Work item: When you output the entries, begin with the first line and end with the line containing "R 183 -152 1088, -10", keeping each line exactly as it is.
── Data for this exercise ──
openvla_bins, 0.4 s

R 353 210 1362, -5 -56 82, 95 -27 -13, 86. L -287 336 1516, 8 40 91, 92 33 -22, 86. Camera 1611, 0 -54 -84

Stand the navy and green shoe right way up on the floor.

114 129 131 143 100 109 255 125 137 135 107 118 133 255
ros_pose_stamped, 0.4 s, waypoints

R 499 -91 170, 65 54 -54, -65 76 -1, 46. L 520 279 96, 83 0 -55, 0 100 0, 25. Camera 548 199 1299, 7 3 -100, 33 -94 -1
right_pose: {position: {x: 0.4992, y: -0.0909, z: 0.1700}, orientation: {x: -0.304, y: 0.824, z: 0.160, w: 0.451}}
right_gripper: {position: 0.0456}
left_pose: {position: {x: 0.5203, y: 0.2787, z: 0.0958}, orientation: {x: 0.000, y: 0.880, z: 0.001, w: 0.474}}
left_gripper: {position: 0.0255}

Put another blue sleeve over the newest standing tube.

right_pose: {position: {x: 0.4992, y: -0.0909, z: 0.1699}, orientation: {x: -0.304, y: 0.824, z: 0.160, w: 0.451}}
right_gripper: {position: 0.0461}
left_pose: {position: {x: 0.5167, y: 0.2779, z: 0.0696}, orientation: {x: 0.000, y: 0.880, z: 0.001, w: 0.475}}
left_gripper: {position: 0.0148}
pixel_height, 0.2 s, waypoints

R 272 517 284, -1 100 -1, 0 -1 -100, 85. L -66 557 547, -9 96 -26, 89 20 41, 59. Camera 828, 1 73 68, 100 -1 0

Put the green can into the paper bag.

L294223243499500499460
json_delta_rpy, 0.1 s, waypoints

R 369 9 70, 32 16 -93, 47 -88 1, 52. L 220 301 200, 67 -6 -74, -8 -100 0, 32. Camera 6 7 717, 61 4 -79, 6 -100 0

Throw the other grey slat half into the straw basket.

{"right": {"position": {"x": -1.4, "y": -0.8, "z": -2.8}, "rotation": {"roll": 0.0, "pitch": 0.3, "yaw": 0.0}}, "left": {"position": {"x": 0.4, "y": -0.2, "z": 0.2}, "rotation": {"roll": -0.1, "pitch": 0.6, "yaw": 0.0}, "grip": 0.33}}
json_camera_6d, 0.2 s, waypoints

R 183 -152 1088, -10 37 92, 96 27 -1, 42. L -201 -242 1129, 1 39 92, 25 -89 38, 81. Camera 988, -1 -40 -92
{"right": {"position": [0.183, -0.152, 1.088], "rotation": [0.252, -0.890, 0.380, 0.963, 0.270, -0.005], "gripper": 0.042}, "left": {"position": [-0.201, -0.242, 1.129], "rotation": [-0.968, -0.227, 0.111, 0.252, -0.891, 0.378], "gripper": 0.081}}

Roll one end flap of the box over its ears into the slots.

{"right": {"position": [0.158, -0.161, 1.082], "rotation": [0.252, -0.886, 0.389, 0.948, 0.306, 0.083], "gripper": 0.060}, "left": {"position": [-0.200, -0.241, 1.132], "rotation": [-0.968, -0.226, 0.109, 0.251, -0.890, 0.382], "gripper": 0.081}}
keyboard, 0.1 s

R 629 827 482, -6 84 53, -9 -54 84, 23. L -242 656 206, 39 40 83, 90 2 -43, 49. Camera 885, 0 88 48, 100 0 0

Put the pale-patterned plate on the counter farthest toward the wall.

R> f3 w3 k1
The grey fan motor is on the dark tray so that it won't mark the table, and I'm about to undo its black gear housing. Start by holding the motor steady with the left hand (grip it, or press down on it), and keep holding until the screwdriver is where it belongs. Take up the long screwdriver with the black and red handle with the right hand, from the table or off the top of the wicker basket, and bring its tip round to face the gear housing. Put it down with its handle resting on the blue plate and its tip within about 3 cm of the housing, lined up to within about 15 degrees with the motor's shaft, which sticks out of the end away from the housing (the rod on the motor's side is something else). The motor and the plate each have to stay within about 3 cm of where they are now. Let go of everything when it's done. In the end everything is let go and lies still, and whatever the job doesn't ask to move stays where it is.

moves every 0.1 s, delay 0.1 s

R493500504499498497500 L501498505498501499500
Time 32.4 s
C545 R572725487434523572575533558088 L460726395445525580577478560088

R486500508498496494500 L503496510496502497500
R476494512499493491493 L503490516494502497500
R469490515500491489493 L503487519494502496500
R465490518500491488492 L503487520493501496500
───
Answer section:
openvla_bins, 0.4 s

R 353 210 1362, -5 -56 82, 95 -27 -13, 86. L -287 336 1516, 8 40 91, 92 33 -22, 86. Camera 1611, 0 -54 -84

Stand the navy and green shoe right way up on the floor.

114 129 131 143 100 109 255 125 137 135 107 118 133 255
ros_pose_stamped, 0.4 s, waypoints

R 499 -91 170, 65 54 -54, -65 76 -1, 46. L 520 279 96, 83 0 -55, 0 100 0, 25. Camera 548 199 1299, 7 3 -100, 33 -94 -1
right_pose: {position: {x: 0.4992, y: -0.0909, z: 0.1700}, orientation: {x: -0.304, y: 0.824, z: 0.160, w: 0.451}}
right_gripper: {position: 0.0456}
left_pose: {position: {x: 0.5203, y: 0.2787, z: 0.0958}, orientation: {x: 0.000, y: 0.880, z: 0.001, w: 0.474}}
left_gripper: {position: 0.0255}

Put another blue sleeve over the newest standing tube.

right_pose: {position: {x: 0.4992, y: -0.0909, z: 0.1699}, orientation: {x: -0.304, y: 0.824, z: 0.160, w: 0.451}}
right_gripper: {position: 0.0461}
left_pose: {position: {x: 0.5167, y: 0.2779, z: 0.0696}, orientation: {x: 0.000, y: 0.880, z: 0.001, w: 0.475}}
left_gripper: {position: 0.0148}
pixel_height, 0.2 s, waypoints

R 272 517 284, -1 100 -1, 0 -1 -100, 85. L -66 557 547, -9 96 -26, 89 20 41, 59. Camera 828, 1 73 68, 100 -1 0

Put the green can into the paper bag.

L294223243499500499460
json_delta_rpy, 0.1 s, waypoints

R 369 9 70, 32 16 -93, 47 -88 1, 52. L 220 301 200, 67 -6 -74, -8 -100 0, 32. Camera 6 7 717, 61 4 -79, 6 -100 0

Throw the other grey slat half into the straw basket.

{"right": {"position": {"x": -1.4, "y": -0.8, "z": -2.8}, "rotation": {"roll": 0.0, "pitch": 0.3, "yaw": 0.0}}, "left": {"position": {"x": 0.4, "y": -0.2, "z": 0.2}, "rotation": {"roll": -0.1, "pitch": 0.6, "yaw": 0.0}, "grip": 0.33}}
json_camera_6d, 0.2 s, waypoints

R 183 -152 1088, -10 37 92, 96 27 -1, 42. L -201 -242 1129, 1 39 92, 25 -89 38, 81. Camera 988, -1 -40 -92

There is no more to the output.